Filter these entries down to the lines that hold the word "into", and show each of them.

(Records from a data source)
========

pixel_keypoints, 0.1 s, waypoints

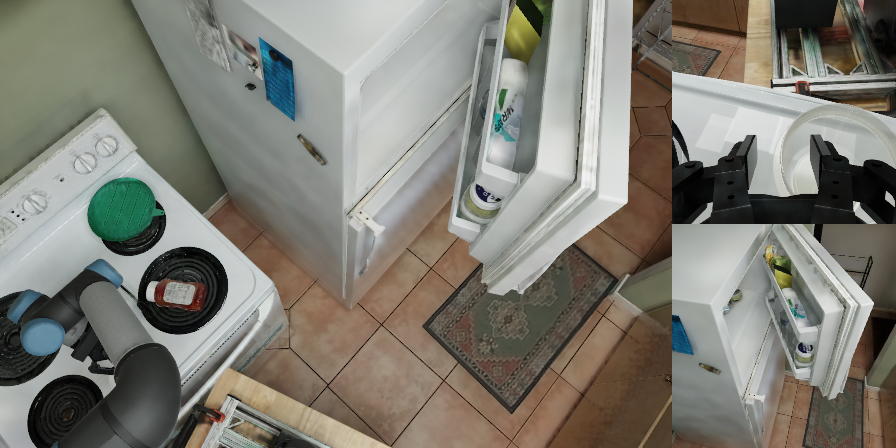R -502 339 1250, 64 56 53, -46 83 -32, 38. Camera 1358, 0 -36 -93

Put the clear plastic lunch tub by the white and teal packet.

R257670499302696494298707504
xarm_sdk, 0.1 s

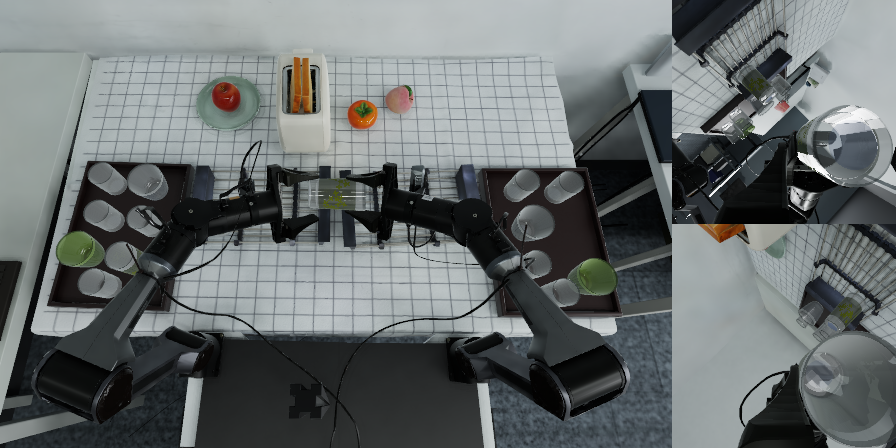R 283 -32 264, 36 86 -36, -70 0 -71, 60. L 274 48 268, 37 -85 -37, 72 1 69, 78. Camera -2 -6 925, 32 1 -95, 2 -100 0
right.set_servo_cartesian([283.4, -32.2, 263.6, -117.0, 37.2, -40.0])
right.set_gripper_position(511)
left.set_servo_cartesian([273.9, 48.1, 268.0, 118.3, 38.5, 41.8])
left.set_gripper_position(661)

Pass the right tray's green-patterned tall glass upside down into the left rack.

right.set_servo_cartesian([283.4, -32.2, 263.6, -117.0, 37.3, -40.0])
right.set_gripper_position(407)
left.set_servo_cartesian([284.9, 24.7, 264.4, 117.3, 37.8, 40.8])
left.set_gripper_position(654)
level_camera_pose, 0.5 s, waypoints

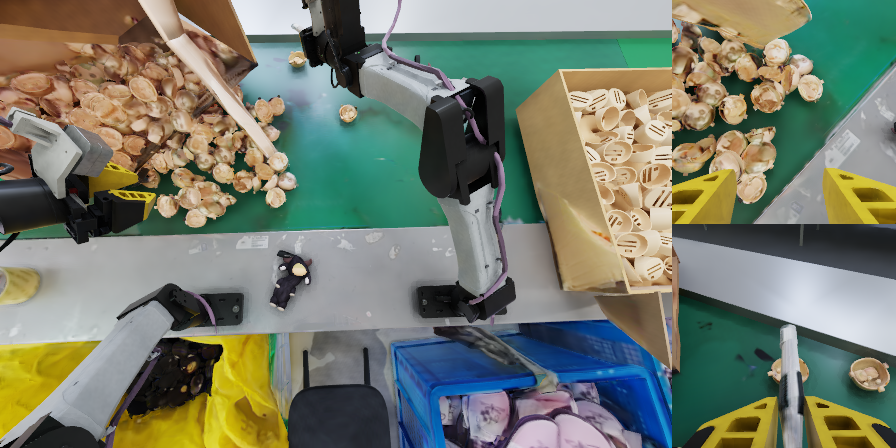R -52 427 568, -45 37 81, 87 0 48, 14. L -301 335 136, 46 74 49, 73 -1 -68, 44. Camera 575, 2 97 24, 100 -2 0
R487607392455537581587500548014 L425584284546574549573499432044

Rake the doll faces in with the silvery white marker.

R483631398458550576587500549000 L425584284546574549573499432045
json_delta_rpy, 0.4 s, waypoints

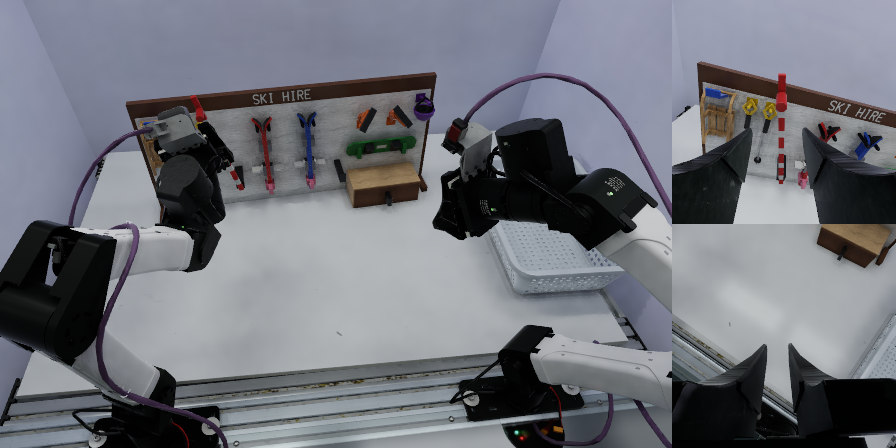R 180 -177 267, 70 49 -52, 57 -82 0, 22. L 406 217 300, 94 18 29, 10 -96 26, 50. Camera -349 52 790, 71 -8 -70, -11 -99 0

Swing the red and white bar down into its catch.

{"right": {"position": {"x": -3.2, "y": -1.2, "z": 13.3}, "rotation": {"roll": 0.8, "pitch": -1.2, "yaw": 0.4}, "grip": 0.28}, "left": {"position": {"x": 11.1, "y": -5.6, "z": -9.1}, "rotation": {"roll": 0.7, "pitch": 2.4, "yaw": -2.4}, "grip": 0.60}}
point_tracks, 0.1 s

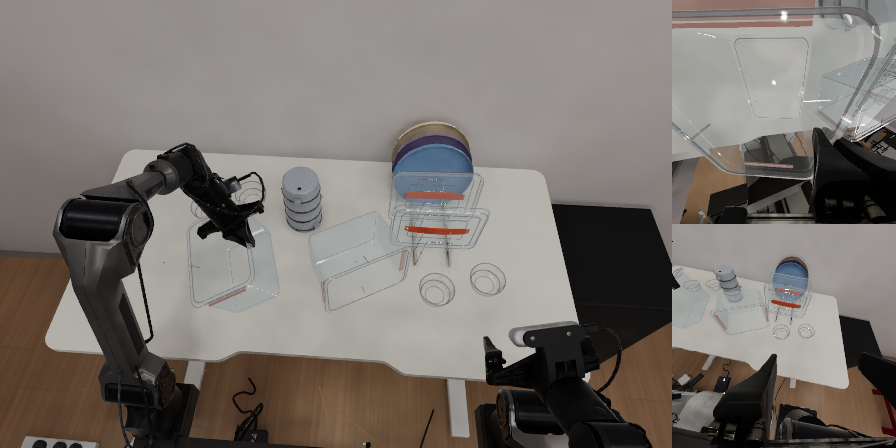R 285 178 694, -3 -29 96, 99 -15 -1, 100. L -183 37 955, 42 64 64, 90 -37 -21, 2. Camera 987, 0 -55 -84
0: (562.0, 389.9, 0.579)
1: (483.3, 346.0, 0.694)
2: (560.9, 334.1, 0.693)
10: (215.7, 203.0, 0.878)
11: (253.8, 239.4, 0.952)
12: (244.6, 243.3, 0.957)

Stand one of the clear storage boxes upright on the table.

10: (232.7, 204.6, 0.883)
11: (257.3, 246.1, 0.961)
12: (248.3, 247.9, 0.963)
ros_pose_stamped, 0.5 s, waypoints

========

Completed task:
Pass the right tray's green-patterned tall glass upside down into the left rack.
Swing the red and white bar down into its catch.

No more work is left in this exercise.